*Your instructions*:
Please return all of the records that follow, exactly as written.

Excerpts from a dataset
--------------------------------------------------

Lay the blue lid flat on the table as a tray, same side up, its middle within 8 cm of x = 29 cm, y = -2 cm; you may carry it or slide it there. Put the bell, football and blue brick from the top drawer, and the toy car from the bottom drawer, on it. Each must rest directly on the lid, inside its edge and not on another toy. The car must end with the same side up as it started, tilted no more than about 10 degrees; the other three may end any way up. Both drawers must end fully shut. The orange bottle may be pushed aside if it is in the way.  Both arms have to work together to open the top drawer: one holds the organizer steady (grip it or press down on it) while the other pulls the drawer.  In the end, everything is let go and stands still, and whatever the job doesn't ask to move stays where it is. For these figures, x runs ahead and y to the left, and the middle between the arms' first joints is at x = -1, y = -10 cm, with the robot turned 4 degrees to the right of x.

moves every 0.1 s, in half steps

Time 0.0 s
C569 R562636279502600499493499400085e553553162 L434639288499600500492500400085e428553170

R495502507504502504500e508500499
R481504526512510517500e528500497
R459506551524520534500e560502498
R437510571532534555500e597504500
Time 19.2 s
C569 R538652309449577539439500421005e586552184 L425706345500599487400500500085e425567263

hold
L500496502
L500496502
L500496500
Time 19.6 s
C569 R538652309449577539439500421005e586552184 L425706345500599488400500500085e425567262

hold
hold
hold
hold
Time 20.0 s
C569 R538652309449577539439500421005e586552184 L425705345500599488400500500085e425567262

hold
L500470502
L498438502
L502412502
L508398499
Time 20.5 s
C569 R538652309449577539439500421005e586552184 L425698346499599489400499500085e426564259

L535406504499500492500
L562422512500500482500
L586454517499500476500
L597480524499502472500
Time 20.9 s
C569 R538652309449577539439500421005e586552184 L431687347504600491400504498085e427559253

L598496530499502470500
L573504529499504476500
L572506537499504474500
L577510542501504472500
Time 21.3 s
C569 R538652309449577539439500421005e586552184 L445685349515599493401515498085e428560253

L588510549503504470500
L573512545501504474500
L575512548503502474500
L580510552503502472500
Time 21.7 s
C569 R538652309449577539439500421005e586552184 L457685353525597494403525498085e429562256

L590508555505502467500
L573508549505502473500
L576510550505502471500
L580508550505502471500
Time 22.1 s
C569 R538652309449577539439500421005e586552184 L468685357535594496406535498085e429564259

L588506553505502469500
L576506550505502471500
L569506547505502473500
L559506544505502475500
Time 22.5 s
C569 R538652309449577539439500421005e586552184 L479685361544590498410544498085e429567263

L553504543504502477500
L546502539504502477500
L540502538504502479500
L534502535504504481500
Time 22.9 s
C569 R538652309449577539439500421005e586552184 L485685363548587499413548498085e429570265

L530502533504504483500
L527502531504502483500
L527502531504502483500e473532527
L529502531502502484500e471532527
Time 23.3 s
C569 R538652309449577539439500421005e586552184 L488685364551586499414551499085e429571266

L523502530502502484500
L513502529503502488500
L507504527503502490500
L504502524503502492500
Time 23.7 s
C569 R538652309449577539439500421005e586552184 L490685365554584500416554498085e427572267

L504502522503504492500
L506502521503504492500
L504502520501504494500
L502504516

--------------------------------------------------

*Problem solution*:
Lay the blue lid flat on the table as a tray, same side up, its middle within 8 cm of x = 29 cm, y = -2 cm; you may carry it or slide it there. Put the bell, football and blue brick from the top drawer, and the toy car from the bottom drawer, on it. Each must rest directly on the lid, inside its edge and not on another toy. The car must end with the same side up as it started, tilted no more than about 10 degrees; the other three may end any way up. Both drawers must end fully shut. The orange bottle may be pushed aside if it is in the way.  Both arms have to work together to open the top drawer: one holds the organizer steady (grip it or press down on it) while the other pulls the drawer.  In the end, everything is let go and stands still, and whatever the job doesn't ask to move stays where it is. For these figures, x runs ahead and y to the left, and the middle between the arms' first joints is at x = -1, y = -10 cm, with the robot turned 4 degrees to the right of x.

moves every 0.1 s, in half steps

Time 0.0 s
C569 R562636279502600499493499400085e553553162 L434639288499600500492500400085e428553170

R495502507504502504500e508500499
R481504526512510517500e528500497
R459506551524520534500e560502498
R437510571532534555500e597504500
Time 19.2 s
C569 R538652309449577539439500421005e586552184 L425706345500599487400500500085e425567263

hold
L500496502
L500496502
L500496500
Time 19.6 s
C569 R538652309449577539439500421005e586552184 L425706345500599488400500500085e425567262

hold
hold
hold
hold
Time 20.0 s
C569 R538652309449577539439500421005e586552184 L425705345500599488400500500085e425567262

hold
L500470502
L498438502
L502412502
L508398499
Time 20.5 s
C569 R538652309449577539439500421005e586552184 L425698346499599489400499500085e426564259

L535406504499500492500
L562422512500500482500
L586454517499500476500
L597480524499502472500
Time 20.9 s
C569 R538652309449577539439500421005e586552184 L431687347504600491400504498085e427559253

L598496530499502470500
L573504529499504476500
L572506537499504474500
L577510542501504472500
Time 21.3 s
C569 R538652309449577539439500421005e586552184 L445685349515599493401515498085e428560253

L588510549503504470500
L573512545501504474500
L575512548503502474500
L580510552503502472500
Time 21.7 s
C569 R538652309449577539439500421005e586552184 L457685353525597494403525498085e429562256

L590508555505502467500
L573508549505502473500
L576510550505502471500
L580508550505502471500
Time 22.1 s
C569 R538652309449577539439500421005e586552184 L468685357535594496406535498085e429564259

L588506553505502469500
L576506550505502471500
L569506547505502473500
L559506544505502475500
Time 22.5 s
C569 R538652309449577539439500421005e586552184 L479685361544590498410544498085e429567263

L553504543504502477500
L546502539504502477500
L540502538504502479500
L534502535504504481500
Time 22.9 s
C569 R538652309449577539439500421005e586552184 L485685363548587499413548498085e429570265

L530502533504504483500
L527502531504502483500
L527502531504502483500e473532527
L529502531502502484500e471532527
Time 23.3 s
C569 R538652309449577539439500421005e586552184 L488685364551586499414551499085e429571266

L523502530502502484500
L513502529503502488500
L507504527503502490500
L504502524503502492500
Time 23.7 s
C569 R538652309449577539439500421005e586552184 L490685365554584500416554498085e427572267

L504502522503504492500
L506502521503504492500
L504502520501504494500
L502504516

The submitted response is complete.